My kids have been home for four weeks, and this week we entered our 2nd official week of virtual school. As I see it, this virtual school we are all now navigating is like us being an extension of the teachers. We are their helpers (at least that’s what I keep trying to tell my kids so they will actually LISTEN to me). They are doing their best to help teach us how to teach our kids. Well, for this Mama, it has been nothing short of EXHAUSTING. This is by NO MEANS a knock to the teachers, schools or system. But it has been brutal at times, and because we’re all in this together, here are my confessions of a stressed-out mama trying to school her kids from home during COVID-19.
This is not home school
Ok, so to elaborate on my opinion of this. Maybe I’m living in some fantasy land of what I think home school looks like, but I am fairly certain that this virtual school scenario isn’t it. I see homeschooling as having the freedom and flexibility to create what your kids learn, to flow with their moods and whims and make learning fun.
When we came back from spring break, there wasn’t much pressure that first week to complete assignments. It was more about getting familiar with the systems we’d be using. I took on creating what our week would look like for school.
That week we:
- had lots of outside time
- crafted
- did some science projects
- used flashcards
- watched some Jack Hartman videos and some live cams from museums and aquariums
It was pretty awesome and we enjoyed it. To me, that’s what home school would be similar to. There is probably a lot more to it in terms of planning and taking ownership of what it looks like. I know it’s probably not always rainbows and unicorns, though I did actually think to myself after that week, I could totally home school my kids.
Enter virtual school
Annnnnd, my dreams of homeschooling my children were shattered. Once the assignments came through, I was now essentially asking my children to complete things that they were used to their teachers asking them to do (and teaching them to do) and everything changed. It was like a ginormous WTF energy entered the room and they were less than enthusiastic compared to the week before.
Insert the stress to school her kids from home during COVID-19.
My daughter who’s 7 and in 1st grade has been able to flow with it much more easily than my son. He’s 6 and in kindergarten and pretty much leading the WTF brigade each day of what has felt like a miserable existence trying to put on a happy face and create a positive attitude about it all.
After what I think could have been an Emmy-nominee performance of attempting to breathe positivity and light into whatever we were about to do, my son literally said to me, “Mommy, can you please just stop being my teacher now and just be Mommy again?”
And the award does NOT go to me……
Every one of my buttons has been pushed
Holy goodness, every single button I have has been pushed during this madness. Here are a few fan favorites:
- My perfectionist who wants to do everything right has shown up raring to go and run the show (never good)

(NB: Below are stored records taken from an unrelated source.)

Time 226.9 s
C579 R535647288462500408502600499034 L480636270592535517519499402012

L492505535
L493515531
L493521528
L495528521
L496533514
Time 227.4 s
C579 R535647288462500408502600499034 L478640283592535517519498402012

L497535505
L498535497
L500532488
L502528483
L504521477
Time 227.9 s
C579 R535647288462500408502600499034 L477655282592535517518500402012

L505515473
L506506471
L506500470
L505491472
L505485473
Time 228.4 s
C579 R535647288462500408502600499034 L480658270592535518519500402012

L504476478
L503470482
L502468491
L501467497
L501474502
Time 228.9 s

- My fears over the health and well-being of my family and the people I care about have been triggered (enter way too much googling at times and having to talk myself down off the ledge)
- This pandemic has me confronting the lack of control I have over so many things and reminds me how much I dislike feeling scared and afraid. And it pisses me off.
- I’ve felt lonely and disconnected at times and I don’t love that feeling either. I love to socialize and see my friends and colleagues, to travel, and to work at coffee shops.
I’ve got a business to run, a constantly messy house, a neverending todo list, and I can’t leave my damn house to escape any of it. I know you feel me. I’ve been mean Mommy aka “Dino-Mom” (as we’ve all come to know her) more times than I’m proud to admit. I’ve sat at the kitchen table beside my son, crying, SO frustrated and at max. I have felt so helpless and ill-equipped to do this new “job” that so many of us are struggling to do. It’s a weight and a pressure that sometimes makes me feel like I’m suffocating.
So, how are we getting through this time?
Well, we are bumping along. I’m learning to set down my expectations, or at least notice them more often and how unrealistic they are. Both for me, and for my children. I’ve lit every damn sage stick and Palo Santo I have in this house, busted out my crystals, sat our butts on some cushions and sang some chants. My husband, who is a very patient man will tag in when he can (he works full time) and give this stressed out Mama a break.
Family meetings for the win
We’ve had family meetings to talk about it. This has been super freeing so we’re not all walking around angry and frustrated. Our kids have permission to say whatever they didn’t like about the day or how Dino-Mom acted, and anything else they need to say. We share our frustrations openly too because we’re not trying to act like we’ve got it all handled and we most certainly do not.
We do our best to come back to gratitude each night at the table, each going around and saying something that we are grateful for. I go to bed at night welcoming the next day in hopes that it will be better than the day before. That’s pretty much all I’ve got at this point.
A final note of gratitude
I am grateful for my children’s teachers and how much work they’re putting in to help us. My struggle is my own and doesn’t reflect their commitment and effort at all. I know how much they care about our kiddos and how much they miss them. I’m grateful for our health and well-being and that my babies are well and able to drive me “to the crazy.” Thank you to all of the health care workers, first responders, and essential workers out there keeping things going and putting their lives on the line each day.